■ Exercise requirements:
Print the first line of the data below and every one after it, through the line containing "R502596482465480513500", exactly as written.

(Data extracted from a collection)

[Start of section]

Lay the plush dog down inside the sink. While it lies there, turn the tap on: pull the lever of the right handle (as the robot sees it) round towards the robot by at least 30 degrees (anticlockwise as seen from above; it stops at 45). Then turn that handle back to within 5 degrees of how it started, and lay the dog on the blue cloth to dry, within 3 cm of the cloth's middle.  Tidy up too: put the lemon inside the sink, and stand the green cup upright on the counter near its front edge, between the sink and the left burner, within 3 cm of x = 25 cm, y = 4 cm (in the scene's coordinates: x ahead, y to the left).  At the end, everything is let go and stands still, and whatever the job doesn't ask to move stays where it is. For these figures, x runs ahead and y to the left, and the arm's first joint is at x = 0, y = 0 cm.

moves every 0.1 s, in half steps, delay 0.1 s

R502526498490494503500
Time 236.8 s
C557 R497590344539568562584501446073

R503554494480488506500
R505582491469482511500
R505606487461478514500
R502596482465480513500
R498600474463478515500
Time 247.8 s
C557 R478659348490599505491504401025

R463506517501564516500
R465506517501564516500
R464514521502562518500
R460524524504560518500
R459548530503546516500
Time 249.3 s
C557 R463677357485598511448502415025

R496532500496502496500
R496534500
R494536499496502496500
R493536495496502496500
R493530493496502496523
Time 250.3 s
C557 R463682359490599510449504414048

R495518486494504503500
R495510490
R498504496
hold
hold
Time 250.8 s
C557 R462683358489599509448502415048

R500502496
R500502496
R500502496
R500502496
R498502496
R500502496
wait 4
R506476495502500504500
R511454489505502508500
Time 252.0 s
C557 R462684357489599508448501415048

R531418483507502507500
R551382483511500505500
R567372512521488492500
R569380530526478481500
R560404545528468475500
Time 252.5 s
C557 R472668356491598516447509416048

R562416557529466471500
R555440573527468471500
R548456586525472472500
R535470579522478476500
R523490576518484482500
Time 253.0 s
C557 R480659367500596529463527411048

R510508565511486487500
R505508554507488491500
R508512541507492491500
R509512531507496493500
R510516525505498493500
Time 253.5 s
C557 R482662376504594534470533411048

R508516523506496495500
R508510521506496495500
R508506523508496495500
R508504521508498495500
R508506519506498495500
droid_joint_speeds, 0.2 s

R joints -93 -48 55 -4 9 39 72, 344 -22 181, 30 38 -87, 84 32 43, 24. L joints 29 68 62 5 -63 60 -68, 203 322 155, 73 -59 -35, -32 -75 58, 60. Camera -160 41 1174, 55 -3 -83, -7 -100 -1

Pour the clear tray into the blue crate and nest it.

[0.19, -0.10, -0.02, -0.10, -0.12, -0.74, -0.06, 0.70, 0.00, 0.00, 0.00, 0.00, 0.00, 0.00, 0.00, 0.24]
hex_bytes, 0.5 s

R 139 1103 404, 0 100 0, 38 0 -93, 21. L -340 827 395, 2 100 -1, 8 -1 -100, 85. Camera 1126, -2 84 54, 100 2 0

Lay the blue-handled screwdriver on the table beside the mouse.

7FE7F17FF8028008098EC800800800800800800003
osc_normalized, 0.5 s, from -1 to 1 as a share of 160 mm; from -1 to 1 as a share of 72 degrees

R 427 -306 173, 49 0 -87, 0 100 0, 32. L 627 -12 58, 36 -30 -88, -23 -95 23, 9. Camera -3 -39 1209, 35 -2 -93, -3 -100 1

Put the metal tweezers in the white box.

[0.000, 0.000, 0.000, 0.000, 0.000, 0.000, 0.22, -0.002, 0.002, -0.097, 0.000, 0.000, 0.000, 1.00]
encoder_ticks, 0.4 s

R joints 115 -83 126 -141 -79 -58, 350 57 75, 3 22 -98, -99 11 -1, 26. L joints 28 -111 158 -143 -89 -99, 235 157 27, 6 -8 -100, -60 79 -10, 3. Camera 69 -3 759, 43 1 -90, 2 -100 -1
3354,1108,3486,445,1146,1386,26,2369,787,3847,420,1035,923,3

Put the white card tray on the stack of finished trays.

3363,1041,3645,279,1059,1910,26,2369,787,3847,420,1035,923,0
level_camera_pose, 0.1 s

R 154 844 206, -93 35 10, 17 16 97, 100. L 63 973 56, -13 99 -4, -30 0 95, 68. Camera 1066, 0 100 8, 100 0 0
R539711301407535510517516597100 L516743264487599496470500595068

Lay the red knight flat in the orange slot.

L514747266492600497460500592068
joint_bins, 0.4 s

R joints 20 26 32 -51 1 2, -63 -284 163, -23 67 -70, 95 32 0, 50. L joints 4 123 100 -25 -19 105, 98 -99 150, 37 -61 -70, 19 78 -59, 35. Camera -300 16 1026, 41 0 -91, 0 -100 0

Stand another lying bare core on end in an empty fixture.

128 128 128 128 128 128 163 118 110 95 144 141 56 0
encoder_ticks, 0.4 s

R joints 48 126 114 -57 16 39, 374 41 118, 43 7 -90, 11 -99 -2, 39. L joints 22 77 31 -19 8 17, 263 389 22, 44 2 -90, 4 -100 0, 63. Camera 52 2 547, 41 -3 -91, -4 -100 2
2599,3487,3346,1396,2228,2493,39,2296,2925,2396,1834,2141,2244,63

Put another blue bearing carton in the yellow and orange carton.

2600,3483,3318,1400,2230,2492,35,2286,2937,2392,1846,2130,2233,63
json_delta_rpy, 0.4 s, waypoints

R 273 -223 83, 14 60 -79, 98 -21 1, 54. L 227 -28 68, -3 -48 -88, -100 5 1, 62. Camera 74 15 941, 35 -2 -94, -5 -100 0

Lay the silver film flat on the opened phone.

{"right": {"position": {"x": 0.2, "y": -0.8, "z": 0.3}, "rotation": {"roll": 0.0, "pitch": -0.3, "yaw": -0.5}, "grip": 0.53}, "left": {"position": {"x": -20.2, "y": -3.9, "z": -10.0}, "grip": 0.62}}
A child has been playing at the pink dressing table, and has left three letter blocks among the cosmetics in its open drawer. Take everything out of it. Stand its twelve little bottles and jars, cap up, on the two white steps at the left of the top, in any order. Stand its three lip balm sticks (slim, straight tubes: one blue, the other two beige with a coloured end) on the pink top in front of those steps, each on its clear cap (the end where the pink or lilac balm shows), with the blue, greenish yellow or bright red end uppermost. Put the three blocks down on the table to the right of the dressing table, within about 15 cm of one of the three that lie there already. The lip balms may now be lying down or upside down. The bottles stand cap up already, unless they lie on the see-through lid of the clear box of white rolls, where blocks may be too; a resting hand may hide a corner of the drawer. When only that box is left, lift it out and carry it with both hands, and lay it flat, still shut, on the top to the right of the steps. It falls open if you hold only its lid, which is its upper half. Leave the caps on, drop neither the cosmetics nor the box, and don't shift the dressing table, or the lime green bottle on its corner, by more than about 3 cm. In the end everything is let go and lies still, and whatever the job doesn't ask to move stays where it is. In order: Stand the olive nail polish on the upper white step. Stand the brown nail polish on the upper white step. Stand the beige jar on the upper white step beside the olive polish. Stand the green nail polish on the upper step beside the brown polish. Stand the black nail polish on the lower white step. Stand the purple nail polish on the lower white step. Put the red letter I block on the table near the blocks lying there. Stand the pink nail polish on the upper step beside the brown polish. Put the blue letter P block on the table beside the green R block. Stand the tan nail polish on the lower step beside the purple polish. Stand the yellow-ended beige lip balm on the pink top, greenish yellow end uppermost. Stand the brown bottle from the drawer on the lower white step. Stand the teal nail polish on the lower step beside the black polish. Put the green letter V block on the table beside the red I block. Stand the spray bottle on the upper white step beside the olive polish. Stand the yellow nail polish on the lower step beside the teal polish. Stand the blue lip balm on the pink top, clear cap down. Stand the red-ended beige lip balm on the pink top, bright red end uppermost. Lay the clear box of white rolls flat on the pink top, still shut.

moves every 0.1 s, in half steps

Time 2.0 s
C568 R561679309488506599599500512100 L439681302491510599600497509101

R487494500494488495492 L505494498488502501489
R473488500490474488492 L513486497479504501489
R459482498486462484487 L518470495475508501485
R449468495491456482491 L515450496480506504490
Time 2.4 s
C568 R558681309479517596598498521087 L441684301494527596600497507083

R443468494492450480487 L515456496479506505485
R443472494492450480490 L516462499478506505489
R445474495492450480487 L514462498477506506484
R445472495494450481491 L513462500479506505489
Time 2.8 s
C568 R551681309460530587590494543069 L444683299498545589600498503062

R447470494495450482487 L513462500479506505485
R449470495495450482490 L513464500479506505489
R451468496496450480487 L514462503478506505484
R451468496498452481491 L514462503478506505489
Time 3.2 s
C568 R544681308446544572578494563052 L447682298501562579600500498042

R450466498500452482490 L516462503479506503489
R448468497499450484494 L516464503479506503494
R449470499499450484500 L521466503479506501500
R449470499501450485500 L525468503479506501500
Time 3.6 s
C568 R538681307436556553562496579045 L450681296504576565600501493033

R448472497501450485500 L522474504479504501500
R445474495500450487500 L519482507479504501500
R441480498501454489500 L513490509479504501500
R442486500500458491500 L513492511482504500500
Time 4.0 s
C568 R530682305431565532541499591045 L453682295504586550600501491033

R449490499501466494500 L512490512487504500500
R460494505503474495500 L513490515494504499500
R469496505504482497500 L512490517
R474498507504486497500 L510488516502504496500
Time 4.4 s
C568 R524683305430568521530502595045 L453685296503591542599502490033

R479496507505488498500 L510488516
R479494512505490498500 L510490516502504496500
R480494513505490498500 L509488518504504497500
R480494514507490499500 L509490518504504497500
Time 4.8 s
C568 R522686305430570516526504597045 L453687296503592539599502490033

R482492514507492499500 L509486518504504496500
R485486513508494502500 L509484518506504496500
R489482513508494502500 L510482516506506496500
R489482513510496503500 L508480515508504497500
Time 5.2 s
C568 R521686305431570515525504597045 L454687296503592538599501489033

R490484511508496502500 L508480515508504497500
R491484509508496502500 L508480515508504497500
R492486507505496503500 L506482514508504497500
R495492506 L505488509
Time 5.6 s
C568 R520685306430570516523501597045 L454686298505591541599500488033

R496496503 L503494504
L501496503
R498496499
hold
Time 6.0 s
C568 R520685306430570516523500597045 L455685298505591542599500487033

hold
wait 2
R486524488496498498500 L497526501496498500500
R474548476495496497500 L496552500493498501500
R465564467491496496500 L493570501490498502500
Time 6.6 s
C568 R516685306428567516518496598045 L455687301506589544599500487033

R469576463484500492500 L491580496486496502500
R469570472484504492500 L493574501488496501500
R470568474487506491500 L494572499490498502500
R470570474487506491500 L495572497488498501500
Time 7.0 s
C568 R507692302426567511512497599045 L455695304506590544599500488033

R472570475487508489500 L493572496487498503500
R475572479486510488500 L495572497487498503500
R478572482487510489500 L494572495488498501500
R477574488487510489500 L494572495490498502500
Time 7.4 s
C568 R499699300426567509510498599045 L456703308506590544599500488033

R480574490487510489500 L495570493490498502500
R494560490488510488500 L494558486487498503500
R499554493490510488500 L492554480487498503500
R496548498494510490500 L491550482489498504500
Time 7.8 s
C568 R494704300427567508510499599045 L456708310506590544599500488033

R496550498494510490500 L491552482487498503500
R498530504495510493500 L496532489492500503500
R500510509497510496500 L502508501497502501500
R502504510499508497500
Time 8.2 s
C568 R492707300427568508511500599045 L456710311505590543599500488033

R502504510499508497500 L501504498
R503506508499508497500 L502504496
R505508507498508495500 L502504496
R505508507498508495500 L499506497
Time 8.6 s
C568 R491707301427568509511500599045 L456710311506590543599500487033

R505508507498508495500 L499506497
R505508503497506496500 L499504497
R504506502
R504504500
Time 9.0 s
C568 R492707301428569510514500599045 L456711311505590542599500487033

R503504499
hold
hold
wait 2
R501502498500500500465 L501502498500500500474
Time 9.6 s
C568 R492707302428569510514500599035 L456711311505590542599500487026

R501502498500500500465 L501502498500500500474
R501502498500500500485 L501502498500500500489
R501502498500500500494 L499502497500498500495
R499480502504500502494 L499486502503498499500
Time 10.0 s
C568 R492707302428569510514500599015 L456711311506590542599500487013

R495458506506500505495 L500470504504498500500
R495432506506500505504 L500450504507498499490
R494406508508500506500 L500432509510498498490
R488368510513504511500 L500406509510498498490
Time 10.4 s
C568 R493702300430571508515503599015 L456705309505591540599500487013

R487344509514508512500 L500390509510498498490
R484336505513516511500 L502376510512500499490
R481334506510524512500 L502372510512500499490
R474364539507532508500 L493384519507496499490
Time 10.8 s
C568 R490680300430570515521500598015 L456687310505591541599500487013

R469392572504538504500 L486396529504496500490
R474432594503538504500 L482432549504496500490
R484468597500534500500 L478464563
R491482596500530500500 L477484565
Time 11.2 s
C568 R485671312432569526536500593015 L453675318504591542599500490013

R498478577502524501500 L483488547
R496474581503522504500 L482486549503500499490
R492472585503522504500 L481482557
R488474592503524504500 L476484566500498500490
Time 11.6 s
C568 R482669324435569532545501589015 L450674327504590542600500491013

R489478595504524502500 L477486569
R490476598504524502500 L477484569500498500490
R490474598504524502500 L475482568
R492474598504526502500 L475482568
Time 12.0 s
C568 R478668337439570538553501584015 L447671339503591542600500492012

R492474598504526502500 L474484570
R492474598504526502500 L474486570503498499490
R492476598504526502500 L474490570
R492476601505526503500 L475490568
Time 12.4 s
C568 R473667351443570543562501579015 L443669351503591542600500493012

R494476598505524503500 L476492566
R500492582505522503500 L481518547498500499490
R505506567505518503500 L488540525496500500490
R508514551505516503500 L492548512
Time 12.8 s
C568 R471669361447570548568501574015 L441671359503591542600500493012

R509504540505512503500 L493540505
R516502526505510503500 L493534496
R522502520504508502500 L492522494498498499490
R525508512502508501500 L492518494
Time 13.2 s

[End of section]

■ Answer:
Lay the plush dog down inside the sink. While it lies there, turn the tap on: pull the lever of the right handle (as the robot sees it) round towards the robot by at least 30 degrees (anticlockwise as seen from above; it stops at 45). Then turn that handle back to within 5 degrees of how it started, and lay the dog on the blue cloth to dry, within 3 cm of the cloth's middle.  Tidy up too: put the lemon inside the sink, and stand the green cup upright on the counter near its front edge, between the sink and the left burner, within 3 cm of x = 25 cm, y = 4 cm (in the scene's coordinates: x ahead, y to the left).  At the end, everything is let go and stands still, and whatever the job doesn't ask to move stays where it is. For these figures, x runs ahead and y to the left, and the arm's first joint is at x = 0, y = 0 cm.

moves every 0.1 s, in half steps, delay 0.1 s

R502526498490494503500
Time 236.8 s
C557 R497590344539568562584501446073

R503554494480488506500
R505582491469482511500
R505606487461478514500
R502596482465480513500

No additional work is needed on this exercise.